Тревожная тишина растекалась по уцелевшему центру города, словно молоко из бездонного кувшина.
Медленно и неумолимо она захватывала дом за домом, улицу за улицей, квартал за кварталом. Никто не мог избежать ее объятий, и вскоре перед ней пали прекрасные золотистые дворцы с башнями, облицованными синим мрамором; великолепные вишневые сады, купающиеся в белой пене цветения; изящные мосты, выточенные из слоновой кости; широкие солнечные террасы из теплого песчаника; грандиозные фонтаны; величественные статуи прежних герцогов и обелиски с альбатросами.
Конечно же альбатросы…
Их она оставила напоследок. И волшебные создания, распахнувшие крылья, сотни лет назад обещавшие этой стране свою вечную защиту, сдались. Их глаза погасли, а свет, излучаемый перьями, померк.
Теперь уже навсегда.
Весь город, начиная от портовых кварталов и заканчивая крепостью, что высилась на утесе, под самыми облаками, пожрало белое безмолвие.

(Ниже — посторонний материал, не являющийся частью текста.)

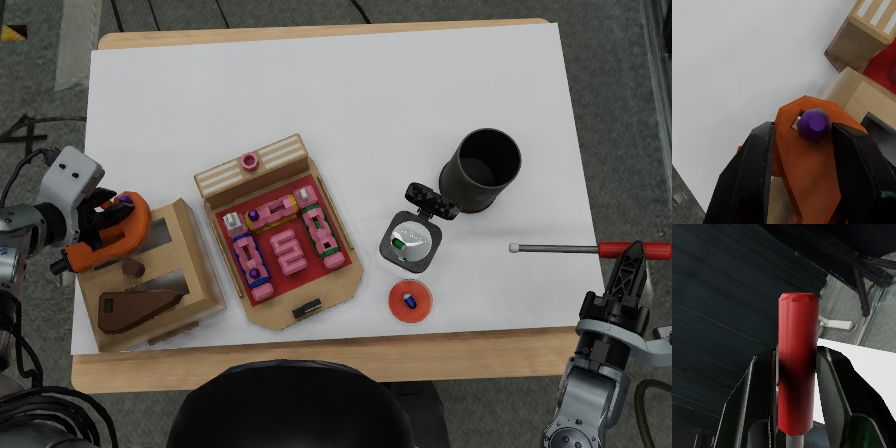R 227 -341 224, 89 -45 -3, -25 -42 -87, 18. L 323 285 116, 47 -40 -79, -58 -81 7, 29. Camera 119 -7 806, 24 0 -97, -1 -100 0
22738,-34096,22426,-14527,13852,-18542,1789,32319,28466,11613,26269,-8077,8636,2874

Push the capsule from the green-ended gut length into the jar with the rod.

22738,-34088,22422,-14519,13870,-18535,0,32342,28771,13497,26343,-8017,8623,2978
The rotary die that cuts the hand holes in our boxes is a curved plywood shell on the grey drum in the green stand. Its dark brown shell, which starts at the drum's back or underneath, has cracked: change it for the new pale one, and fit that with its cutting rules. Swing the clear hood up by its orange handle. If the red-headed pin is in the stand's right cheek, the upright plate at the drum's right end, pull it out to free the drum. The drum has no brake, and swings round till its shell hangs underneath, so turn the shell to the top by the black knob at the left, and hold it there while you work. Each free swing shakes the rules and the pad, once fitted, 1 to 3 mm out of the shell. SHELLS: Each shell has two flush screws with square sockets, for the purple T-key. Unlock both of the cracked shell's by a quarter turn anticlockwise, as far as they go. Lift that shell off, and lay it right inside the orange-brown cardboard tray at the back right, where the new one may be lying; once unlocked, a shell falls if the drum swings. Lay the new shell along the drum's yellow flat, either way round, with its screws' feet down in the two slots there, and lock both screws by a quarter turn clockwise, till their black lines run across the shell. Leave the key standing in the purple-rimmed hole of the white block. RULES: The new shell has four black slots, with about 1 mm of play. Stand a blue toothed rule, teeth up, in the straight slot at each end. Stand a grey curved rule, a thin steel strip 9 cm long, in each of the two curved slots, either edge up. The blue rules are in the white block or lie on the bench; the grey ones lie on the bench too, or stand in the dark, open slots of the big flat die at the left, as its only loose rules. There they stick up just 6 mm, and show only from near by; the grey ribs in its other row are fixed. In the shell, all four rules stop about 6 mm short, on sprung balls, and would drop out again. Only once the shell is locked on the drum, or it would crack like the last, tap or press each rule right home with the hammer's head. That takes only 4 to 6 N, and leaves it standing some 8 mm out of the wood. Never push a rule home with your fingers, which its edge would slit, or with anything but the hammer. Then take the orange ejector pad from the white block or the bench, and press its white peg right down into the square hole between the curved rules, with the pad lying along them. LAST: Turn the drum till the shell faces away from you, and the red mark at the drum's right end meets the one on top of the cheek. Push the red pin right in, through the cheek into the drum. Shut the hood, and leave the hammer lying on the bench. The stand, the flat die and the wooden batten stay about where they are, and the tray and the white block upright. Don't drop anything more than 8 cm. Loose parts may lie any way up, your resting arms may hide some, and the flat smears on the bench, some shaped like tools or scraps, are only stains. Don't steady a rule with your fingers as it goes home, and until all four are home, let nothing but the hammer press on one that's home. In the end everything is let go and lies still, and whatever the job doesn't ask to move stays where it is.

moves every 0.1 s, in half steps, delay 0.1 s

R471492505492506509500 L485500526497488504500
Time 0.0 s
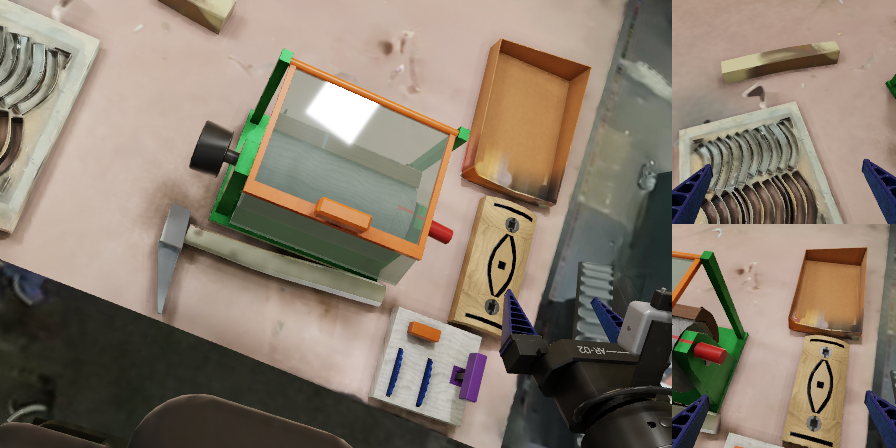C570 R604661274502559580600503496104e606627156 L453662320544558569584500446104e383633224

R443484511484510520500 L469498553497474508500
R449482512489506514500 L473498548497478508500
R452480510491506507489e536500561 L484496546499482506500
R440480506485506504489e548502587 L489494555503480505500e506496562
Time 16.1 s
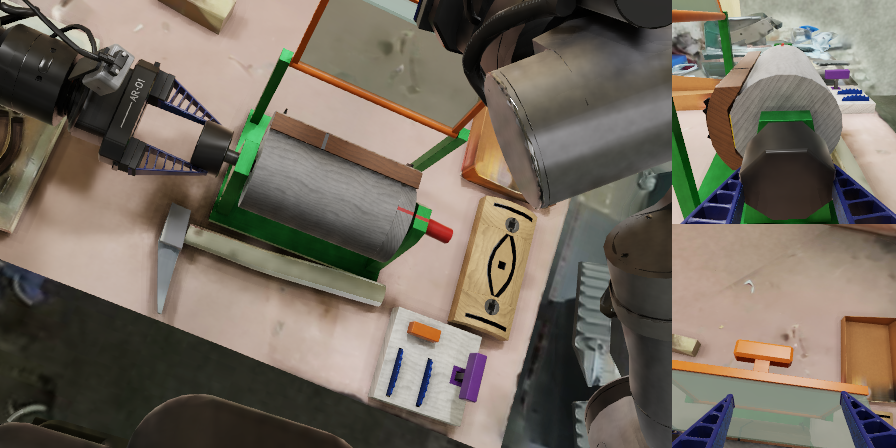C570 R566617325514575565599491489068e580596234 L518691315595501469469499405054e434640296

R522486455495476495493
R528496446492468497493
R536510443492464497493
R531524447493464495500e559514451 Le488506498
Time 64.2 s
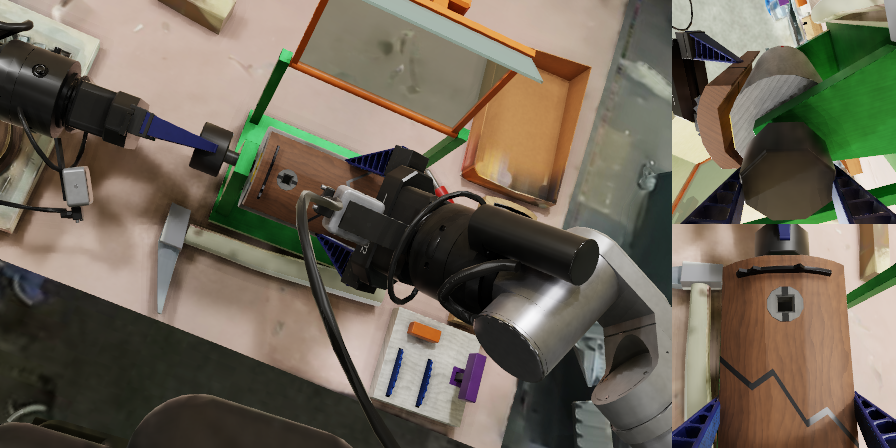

Птицы не пели, потому что их больше не было. Не выли собаки – последние из них погибли еще до наступления тишины, оставшись вместе со своими хозяевами. Дети навсегда перестали смеяться и играть в веселые игры. Из далекой, теперь уже не существующей гавани не доносился бесконечный и такой привычный портовый шум.
Молчали фонтаны, и бирюзовая вода перестала падать в прекрасные чаши отделанных розовым перламутром бассейнов. Молчал ветер, устав реветь в тщетной попытке докричаться до самих Шестерых. Молчало море, испугавшись своего недавнего безумства и грохота.
Оно, устыдившись собственной ярости, дрогнуло и отступило прочь, как можно дальше, обнажив серо-бурое дно, где среди грязи и водорослей трепыхалась умирающая рыба, распахивая рот в безмолвных криках агонии, а огромные алые крабы тщетно пытались забиться в расщелины морских скал, спасаясь от горячего ила.
Камни перестали трескаться и лопаться, вздыхать каждую секунду, словно живые, и потеки базальта на них затвердели большими каплями.